Mutagen signature attributions

In order to extract mutagen signature attributions from TCGA NSCLC samples, the “signatureFit_pipeline” of signature.tools.lib was run using the Mutagen53 catalog from Kucab, et al. with the settings: genome.v = “hg19”, randomSeed = 6206, fit_method = “Fit”, threshold_p.value = 0.05, optimisation_method = “KLD”, useBootstrap = FALSE, exposureFilterType = “fixedThreshold”, threshold_percent = 5, threshold_nmuts = 10, multiStepMode = “errorReduction”, and minErrorReductionPerc = 1596. Results were then saved via ‘plotFitResults‘ from the same package. These results were then normalized across samples by taking the number of assignments per mutagen signature in a sample divided by the total assignments for that sample. These normalized assignments were then summed within the mutagen classes as defined by ref. 96. We then compared these mutagen class assignments across self-reported racial groups using two-tailed Welch’s t-tests followed by false discovery rate correction using Benjamini-Hochberg’s method135.

Survival analysis

Survival analysis was performed in Python, using the packages: lifelines, matplotlib, and pandas. Significance was tested via logrank test.
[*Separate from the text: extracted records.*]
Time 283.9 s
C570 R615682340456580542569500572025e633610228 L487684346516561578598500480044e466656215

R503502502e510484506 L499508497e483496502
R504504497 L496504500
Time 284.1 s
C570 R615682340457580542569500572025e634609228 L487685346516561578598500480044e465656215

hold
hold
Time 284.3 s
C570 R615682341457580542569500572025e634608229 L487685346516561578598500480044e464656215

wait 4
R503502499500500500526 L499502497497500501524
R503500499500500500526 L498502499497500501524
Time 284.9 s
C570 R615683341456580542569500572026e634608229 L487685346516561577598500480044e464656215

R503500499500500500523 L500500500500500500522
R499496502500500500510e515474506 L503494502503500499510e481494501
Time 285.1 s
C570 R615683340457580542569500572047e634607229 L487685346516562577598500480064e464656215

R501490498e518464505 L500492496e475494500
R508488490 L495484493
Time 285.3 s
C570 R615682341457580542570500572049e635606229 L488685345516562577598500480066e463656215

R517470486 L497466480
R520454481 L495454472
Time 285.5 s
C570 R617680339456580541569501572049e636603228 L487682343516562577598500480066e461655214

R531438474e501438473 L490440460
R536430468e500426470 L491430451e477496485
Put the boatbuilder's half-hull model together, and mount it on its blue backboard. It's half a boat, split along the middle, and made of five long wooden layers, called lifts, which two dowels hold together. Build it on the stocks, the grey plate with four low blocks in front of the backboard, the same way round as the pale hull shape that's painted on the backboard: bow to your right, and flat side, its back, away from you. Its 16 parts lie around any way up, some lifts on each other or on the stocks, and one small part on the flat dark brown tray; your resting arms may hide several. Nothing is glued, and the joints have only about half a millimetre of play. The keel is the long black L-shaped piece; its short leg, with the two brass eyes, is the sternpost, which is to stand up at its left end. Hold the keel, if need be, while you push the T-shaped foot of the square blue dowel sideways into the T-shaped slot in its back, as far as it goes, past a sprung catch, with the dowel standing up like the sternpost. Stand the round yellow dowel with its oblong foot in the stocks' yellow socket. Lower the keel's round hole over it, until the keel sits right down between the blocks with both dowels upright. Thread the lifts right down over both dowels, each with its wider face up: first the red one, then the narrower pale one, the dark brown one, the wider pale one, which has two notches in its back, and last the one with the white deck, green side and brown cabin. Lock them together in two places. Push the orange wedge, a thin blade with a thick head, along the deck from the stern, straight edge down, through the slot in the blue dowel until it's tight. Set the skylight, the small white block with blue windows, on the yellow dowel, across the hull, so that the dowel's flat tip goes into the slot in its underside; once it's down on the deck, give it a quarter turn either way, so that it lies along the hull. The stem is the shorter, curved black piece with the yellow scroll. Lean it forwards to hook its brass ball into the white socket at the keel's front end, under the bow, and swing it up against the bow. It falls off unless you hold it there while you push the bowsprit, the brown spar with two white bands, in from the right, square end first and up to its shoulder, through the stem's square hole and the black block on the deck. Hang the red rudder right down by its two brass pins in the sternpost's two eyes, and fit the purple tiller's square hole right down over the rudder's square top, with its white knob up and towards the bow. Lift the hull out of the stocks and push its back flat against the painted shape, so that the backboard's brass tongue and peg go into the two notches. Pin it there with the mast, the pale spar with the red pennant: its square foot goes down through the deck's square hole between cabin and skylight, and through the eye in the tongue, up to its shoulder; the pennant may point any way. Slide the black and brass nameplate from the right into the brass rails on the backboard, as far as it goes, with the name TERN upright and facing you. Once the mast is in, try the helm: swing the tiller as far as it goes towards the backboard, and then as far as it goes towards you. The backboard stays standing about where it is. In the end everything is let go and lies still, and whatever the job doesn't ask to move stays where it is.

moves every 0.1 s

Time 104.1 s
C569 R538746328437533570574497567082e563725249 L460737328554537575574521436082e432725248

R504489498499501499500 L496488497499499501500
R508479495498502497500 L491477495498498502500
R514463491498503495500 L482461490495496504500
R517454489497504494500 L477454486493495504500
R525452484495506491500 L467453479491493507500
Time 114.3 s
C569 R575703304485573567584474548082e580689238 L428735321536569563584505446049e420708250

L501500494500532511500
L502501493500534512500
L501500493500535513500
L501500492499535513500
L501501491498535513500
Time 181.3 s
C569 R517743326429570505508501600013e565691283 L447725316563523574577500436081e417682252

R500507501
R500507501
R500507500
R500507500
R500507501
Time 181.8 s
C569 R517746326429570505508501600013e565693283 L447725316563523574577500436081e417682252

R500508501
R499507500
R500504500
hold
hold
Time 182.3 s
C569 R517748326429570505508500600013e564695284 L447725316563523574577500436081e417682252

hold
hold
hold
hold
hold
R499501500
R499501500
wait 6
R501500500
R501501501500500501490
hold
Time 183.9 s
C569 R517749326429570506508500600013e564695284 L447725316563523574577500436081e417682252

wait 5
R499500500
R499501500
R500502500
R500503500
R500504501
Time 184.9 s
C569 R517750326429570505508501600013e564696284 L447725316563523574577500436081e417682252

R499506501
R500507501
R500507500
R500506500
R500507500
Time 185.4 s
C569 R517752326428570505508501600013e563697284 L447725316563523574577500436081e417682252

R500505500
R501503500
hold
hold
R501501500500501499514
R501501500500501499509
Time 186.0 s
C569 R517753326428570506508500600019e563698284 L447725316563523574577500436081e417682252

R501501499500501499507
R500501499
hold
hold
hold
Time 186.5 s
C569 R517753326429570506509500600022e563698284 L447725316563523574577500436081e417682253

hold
Clinical correlates of WGD and patient race

Equivalence of ages at key clinical event times (diagnosis, death, sequencing, and surgical procedure) were compared across self-reported racial groups and WGD status via Wilcoxon rank-sum test. All ages except for diagnosis were directly reported by MSK-MET, while age at diagnosis was inferred based on survival status, whereby dead patients’ age at diagnosis was calculated as overall survival in months, while for living patients’ age at diagnosis was calculated from age at last contact minus overall survival in months. Microsatellite instability status was determined using designated Stable and Instable determinations; the frequency of microsatellite instability (MSI-H) was determined as the number of Instable samples divided by the total number of Stable and Instable samples within a self-reported racial group or WGD status; testing for association was done via two-tailed Pearson’s Chi-squared test. Staging information for MSK-MET dataset remained incomplete. The frequency of metastasis location was determined by the proportion of samples with recorded metastasis divided by the total number of samples from a self-reported racial group or WGD status; testing for association was done via two-tailed Pearson’s Chi-squared test. For those metastases occurring in only a subset of patients (e.g., Female Genital and Male Genital), only samples contained within the same subset were considered in our calculations.

Data visualization

Scientific illustrations were assembled using BioRender (Fig. 1A and Fig. 5A). Graphs and scatterplots were generated using Graphpad Prism.

Reporting summary

Further information on research design is available in the Nature Portfolio Reporting Summary linked to this article.